Jennifer Lawrence’s career can be divided into two distinct parts: before and after Katniss Everdeen.
“The Hunger Games: Mockingjay — Part 2” opens on Friday, concluding the series that has guaranteed her global attention, in which the digital world has recorded each sentence, movement and rumor (95% of them not true).
Her work before the first film in 2012 was also pretty interesting, though less scrupulously documented.
She grew up in Louisville, went to New York during spring break at age 14, and persuaded her parents to allow a summer there to explore acting. On July 17, 2007, Variety‘s Brian Lowry reviewed a new Bill Engvall sitcom, “The Bill Engvall Show,” which was hoping to tap into his “blue collar comedy” audience. The standup comic played a family counselor who couldn’t control his own family, including a teen daughter (Lawrence). Lowry wrote that the show was a “decidedly slim and rarely funny,” and there was no mention of the actress beyond the credits.
However, things started to pick up quickly: On June 30, 2008, she won an award at the L.A. Film Festival for her work in Lori Petty’s directing debut, “The Poker House” (in photo above). On Sept. 8 of that year, Lawrence won the Marcello Mastroianni Award for young performers for Guillermo Arriaga’s “The Burning Plain.” Accepting the prize, she thanked her mom; at a press conference afterwards, she said “This is my best 18th birthday present ever.”
But her biggest boost was the 2010 indie “Winter’s Bone,” as a backwoods teen trying to find her missing father. The project had begun in May 2005, when Anonymous Content’s Alix Madigan-Yorkin read an unpublished manuscript by Daniel Woodrell. She passed it along to clients, producer Anne Rosellini and writer-director Debra Granik, who quickly optioned it. They shopped it around, but were told it was too dark. “I was given a list of high-profile actresses that I was told (could secure financing),” said Rossellini. “We weren’t super-psyched about the women. And half the actresses they brought were like 27.”
Eventually they raised $2 million through funders with no industry ties. It won the top jury prize at 2010 Sundance Film Festival.
On the basis of that, Variety picked Lawrence as one of its 10 Actors to Watch. Lawrence had never taken an acting class, but explained how she prepared for the role: “My brother’s friend came over with a squirrel he’d shot and we skinned it in my backyard.”
The film earned four Oscar nominations, including best picture and best actress.

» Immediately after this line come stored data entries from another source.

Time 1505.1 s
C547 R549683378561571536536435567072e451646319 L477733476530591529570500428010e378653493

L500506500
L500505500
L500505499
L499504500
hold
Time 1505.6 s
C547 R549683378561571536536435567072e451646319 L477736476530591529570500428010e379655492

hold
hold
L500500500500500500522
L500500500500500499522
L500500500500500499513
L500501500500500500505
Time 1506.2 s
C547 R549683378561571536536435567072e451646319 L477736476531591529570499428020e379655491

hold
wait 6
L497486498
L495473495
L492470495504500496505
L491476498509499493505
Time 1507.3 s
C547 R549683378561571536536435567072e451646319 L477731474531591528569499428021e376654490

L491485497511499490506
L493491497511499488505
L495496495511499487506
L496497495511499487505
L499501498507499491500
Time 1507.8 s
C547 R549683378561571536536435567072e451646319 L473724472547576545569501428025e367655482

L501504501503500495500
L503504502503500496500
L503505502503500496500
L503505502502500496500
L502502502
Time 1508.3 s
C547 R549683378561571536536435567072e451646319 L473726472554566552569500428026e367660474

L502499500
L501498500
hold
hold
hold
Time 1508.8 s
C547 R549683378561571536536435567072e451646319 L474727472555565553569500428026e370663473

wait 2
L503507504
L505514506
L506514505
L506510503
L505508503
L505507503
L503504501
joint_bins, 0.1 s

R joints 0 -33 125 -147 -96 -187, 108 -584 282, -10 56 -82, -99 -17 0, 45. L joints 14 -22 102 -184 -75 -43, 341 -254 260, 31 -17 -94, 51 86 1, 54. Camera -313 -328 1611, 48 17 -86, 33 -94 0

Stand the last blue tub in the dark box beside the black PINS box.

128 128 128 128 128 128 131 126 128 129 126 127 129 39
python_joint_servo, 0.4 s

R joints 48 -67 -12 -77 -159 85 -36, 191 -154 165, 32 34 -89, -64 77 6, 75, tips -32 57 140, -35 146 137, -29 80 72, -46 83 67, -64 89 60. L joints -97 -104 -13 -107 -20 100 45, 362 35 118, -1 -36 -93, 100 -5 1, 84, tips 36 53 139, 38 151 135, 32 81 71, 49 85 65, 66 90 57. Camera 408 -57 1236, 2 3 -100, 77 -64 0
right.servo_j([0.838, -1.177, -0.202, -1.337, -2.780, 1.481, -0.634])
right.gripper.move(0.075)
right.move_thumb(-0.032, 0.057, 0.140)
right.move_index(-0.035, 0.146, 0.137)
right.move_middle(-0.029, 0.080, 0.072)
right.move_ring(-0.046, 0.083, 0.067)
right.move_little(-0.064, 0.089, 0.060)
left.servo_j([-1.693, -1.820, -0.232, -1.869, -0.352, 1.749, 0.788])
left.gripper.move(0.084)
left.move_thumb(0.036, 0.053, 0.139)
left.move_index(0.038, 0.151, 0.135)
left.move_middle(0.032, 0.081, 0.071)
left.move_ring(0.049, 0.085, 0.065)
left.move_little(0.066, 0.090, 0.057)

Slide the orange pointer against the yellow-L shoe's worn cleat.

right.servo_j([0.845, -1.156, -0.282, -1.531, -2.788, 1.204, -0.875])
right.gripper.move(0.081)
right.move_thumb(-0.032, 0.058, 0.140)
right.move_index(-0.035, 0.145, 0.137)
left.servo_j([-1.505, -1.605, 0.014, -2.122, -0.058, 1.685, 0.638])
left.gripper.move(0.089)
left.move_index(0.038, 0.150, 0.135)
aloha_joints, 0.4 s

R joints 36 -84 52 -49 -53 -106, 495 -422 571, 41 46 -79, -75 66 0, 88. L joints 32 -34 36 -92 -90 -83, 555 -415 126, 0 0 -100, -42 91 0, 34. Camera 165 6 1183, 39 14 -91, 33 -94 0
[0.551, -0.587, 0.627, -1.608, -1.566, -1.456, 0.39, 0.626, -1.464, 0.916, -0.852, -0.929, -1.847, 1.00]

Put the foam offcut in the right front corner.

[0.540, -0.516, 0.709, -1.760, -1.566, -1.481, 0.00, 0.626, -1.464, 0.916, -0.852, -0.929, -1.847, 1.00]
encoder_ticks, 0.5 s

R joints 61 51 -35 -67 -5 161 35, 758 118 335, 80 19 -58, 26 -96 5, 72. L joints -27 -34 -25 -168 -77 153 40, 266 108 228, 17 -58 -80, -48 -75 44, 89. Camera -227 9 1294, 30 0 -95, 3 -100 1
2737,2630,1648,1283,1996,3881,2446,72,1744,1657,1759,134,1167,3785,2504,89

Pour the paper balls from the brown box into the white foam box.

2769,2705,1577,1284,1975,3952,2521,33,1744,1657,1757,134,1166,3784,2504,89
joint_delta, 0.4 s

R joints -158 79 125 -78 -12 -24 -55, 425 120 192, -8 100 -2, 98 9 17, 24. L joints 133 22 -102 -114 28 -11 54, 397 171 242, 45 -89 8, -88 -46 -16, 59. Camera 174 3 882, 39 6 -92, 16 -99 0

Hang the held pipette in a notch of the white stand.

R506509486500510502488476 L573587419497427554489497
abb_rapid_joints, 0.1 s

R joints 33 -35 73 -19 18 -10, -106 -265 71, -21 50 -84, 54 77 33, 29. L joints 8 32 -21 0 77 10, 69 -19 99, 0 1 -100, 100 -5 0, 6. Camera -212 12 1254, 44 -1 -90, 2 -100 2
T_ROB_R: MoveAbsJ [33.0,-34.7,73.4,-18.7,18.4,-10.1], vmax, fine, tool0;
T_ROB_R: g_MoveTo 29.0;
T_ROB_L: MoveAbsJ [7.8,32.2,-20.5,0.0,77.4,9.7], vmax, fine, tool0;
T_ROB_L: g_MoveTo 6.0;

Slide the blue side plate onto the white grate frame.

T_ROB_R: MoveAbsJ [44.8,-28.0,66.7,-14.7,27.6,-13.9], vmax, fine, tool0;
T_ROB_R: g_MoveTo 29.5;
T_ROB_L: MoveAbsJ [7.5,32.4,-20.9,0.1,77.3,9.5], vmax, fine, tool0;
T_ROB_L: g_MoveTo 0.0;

She was on her way. On March 14, 2011, Variety‘s Justin Kroll broke the story that Lawrence was about to be signed as Katniss in “The Hunger Games.” A few months later, director Gary Ross said her audition “was so powerful that it was sort of stunning.”
The following year, the film opened to spectacular box office (nearly $700 million worldwide). Lawrence also starred in “Silver Linings Playbook” in 2012, the David O. Russell film that scored her a best actress Oscar.